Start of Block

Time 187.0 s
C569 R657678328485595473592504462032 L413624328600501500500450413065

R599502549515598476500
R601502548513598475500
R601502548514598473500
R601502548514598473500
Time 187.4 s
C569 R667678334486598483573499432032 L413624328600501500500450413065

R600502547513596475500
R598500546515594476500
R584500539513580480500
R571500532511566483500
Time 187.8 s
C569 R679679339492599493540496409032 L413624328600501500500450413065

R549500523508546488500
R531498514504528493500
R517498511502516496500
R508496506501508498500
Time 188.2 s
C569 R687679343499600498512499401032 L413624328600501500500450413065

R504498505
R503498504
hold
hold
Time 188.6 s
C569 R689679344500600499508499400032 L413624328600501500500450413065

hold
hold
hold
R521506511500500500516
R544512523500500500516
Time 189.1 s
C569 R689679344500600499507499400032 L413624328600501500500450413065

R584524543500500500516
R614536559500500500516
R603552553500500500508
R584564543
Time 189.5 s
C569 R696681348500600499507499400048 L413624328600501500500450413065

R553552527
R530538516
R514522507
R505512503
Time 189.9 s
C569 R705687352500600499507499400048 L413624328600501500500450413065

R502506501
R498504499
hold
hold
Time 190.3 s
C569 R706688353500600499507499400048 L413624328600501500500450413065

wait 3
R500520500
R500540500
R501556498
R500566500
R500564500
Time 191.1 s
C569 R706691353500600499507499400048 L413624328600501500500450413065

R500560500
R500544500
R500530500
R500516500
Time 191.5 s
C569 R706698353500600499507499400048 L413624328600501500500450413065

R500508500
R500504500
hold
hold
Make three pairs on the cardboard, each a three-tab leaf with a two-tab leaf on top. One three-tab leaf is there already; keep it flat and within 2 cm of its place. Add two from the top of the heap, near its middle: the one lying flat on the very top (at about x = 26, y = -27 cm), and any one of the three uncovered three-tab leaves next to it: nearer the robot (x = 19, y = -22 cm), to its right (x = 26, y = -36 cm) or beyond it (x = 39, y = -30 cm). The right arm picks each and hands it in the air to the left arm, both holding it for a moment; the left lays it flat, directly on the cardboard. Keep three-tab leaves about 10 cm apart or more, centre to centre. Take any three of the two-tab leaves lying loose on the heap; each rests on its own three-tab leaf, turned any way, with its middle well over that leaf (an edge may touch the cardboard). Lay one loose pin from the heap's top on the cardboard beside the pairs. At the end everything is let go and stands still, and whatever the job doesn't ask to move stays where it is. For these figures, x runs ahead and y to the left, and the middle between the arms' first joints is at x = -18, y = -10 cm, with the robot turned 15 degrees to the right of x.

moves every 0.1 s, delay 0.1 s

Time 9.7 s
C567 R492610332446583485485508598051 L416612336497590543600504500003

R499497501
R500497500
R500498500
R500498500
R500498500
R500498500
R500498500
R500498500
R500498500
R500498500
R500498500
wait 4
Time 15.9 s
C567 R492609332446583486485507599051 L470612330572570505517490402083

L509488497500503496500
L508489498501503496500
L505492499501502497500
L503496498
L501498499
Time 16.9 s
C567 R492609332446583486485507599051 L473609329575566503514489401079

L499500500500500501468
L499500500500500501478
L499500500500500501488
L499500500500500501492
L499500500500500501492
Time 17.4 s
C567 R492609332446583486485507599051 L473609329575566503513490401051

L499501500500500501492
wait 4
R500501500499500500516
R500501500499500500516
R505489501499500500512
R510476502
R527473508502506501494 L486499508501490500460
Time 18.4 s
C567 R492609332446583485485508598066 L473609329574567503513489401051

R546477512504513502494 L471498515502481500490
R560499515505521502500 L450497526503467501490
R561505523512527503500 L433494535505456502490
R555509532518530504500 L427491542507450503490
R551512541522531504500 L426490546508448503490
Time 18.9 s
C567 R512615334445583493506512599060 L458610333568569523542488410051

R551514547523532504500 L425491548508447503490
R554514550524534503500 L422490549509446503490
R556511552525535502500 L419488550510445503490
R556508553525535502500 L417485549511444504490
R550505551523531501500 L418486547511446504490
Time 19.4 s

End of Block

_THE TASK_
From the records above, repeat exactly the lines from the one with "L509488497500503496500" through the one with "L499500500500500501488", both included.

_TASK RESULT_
L509488497500503496500
L508489498501503496500
L505492499501502497500
L503496498
L501498499
Time 16.9 s
C567 R492609332446583486485507599051 L473609329575566503514489401079

L499500500500500501468
L499500500500500501478
L499500500500500501488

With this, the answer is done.